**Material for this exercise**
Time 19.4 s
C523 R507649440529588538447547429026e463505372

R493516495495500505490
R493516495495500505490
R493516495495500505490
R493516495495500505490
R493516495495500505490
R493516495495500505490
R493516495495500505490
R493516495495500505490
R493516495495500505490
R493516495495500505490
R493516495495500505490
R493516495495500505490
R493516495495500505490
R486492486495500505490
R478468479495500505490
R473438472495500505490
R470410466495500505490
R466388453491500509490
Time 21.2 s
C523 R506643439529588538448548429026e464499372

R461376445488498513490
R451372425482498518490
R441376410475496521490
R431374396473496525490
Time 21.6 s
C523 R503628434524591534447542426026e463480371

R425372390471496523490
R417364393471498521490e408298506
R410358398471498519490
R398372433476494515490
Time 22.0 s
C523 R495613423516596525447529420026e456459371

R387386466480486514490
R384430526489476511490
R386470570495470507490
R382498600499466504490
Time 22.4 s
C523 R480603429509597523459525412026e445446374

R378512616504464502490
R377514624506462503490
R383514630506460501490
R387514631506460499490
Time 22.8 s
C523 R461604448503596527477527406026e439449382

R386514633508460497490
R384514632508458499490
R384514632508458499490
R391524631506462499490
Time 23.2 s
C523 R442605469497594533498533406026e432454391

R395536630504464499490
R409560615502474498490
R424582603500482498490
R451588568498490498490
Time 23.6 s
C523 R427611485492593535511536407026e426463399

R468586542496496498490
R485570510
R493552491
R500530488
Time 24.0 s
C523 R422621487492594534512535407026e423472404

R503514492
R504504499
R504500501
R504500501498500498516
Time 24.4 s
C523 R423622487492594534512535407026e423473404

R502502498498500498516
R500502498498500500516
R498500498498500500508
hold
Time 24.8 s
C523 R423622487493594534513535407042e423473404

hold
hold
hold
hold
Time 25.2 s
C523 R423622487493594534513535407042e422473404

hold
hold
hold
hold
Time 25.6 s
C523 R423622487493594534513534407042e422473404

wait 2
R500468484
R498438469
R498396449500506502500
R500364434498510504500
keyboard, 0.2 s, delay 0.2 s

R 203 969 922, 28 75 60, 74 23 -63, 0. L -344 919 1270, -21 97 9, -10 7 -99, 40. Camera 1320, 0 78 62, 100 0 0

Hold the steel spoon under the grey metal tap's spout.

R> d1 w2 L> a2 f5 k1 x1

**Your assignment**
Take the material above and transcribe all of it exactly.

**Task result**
Time 19.4 s
C523 R507649440529588538447547429026e463505372

R493516495495500505490
R493516495495500505490
R493516495495500505490
R493516495495500505490
R493516495495500505490
R493516495495500505490
R493516495495500505490
R493516495495500505490
R493516495495500505490
R493516495495500505490
R493516495495500505490
R493516495495500505490
R493516495495500505490
R486492486495500505490
R478468479495500505490
R473438472495500505490
R470410466495500505490
R466388453491500509490
Time 21.2 s
C523 R506643439529588538448548429026e464499372

R461376445488498513490
R451372425482498518490
R441376410475496521490
R431374396473496525490
Time 21.6 s
C523 R503628434524591534447542426026e463480371

R425372390471496523490
R417364393471498521490e408298506
R410358398471498519490
R398372433476494515490
Time 22.0 s
C523 R495613423516596525447529420026e456459371

R387386466480486514490
R384430526489476511490
R386470570495470507490
R382498600499466504490
Time 22.4 s
C523 R480603429509597523459525412026e445446374

R378512616504464502490
R377514624506462503490
R383514630506460501490
R387514631506460499490
Time 22.8 s
C523 R461604448503596527477527406026e439449382

R386514633508460497490
R384514632508458499490
R384514632508458499490
R391524631506462499490
Time 23.2 s
C523 R442605469497594533498533406026e432454391

R395536630504464499490
R409560615502474498490
R424582603500482498490
R451588568498490498490
Time 23.6 s
C523 R427611485492593535511536407026e426463399

R468586542496496498490
R485570510
R493552491
R500530488
Time 24.0 s
C523 R422621487492594534512535407026e423472404

R503514492
R504504499
R504500501
R504500501498500498516
Time 24.4 s
C523 R423622487492594534512535407026e423473404

R502502498498500498516
R500502498498500500516
R498500498498500500508
hold
Time 24.8 s
C523 R423622487493594534513535407042e423473404

hold
hold
hold
hold
Time 25.2 s
C523 R423622487493594534513535407042e422473404

hold
hold
hold
hold
Time 25.6 s
C523 R423622487493594534513534407042e422473404

wait 2
R500468484
R498438469
R498396449500506502500
R500364434498510504500
keyboard, 0.2 s, delay 0.2 s

R 203 969 922, 28 75 60, 74 23 -63, 0. L -344 919 1270, -21 97 9, -10 7 -99, 40. Camera 1320, 0 78 62, 100 0 0

Hold the steel spoon under the grey metal tap's spout.

R> d1 w2 L> a2 f5 k1 x1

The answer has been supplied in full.